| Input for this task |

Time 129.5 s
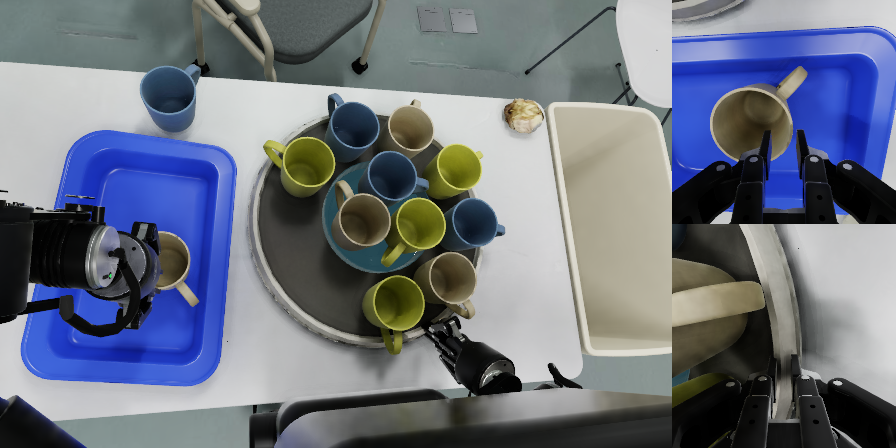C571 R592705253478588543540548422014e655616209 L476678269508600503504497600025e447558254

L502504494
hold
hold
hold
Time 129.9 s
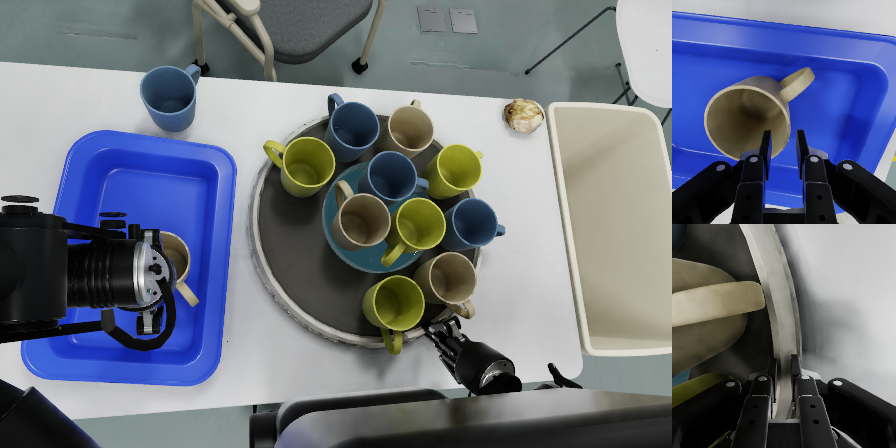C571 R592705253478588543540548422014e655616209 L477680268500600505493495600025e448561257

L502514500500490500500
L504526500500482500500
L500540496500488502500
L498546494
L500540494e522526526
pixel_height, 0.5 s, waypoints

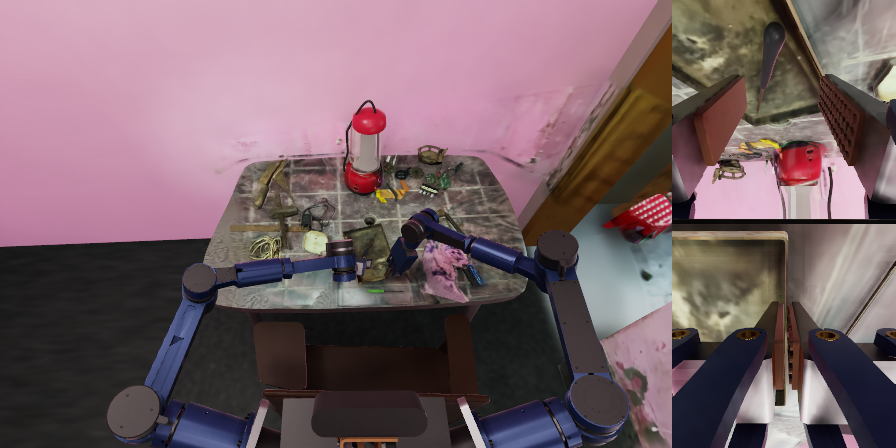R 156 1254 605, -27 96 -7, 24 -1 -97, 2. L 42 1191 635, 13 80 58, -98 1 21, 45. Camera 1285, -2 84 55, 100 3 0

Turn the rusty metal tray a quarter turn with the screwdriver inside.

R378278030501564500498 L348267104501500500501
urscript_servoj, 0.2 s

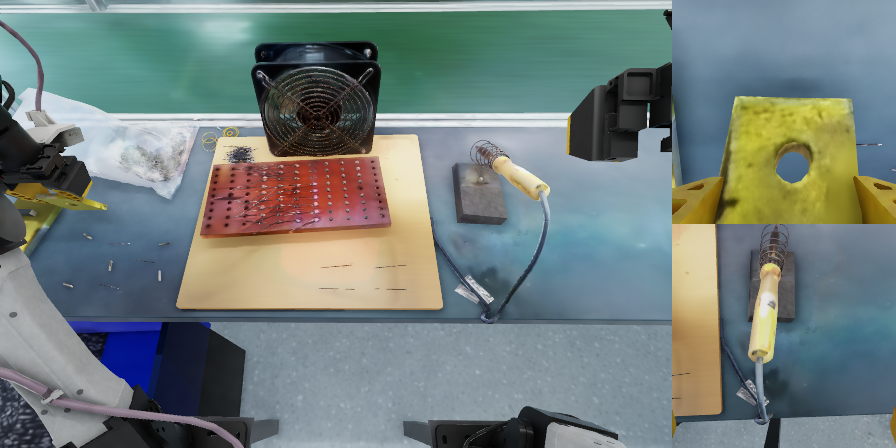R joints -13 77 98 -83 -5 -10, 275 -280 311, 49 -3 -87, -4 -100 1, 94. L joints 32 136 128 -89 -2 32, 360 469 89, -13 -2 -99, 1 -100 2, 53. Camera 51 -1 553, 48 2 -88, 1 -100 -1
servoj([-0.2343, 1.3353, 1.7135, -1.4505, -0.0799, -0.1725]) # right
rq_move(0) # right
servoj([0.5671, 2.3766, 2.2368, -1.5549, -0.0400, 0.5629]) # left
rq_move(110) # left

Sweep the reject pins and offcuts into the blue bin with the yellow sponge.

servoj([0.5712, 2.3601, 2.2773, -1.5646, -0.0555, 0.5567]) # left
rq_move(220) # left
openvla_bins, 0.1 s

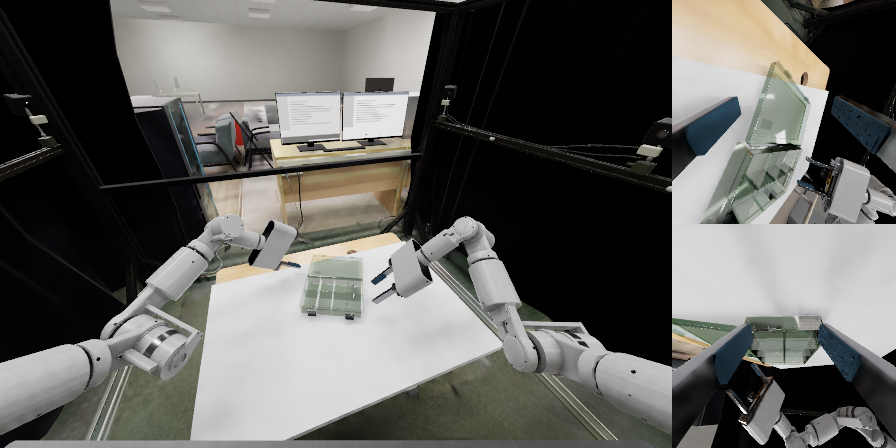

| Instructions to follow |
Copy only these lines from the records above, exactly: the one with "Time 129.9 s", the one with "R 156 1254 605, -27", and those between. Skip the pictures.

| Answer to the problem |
Time 129.9 s
C571 R592705253478588543540548422014e655616209 L477680268500600505493495600025e448561257

L502514500500490500500
L504526500500482500500
L500540496500488502500
L498546494
L500540494e522526526
pixel_height, 0.5 s, waypoints

R 156 1254 605, -27 96 -7, 24 -1 -97, 2. L 42 1191 635, 13 80 58, -98 1 21, 45. Camera 1285, -2 84 55, 100 3 0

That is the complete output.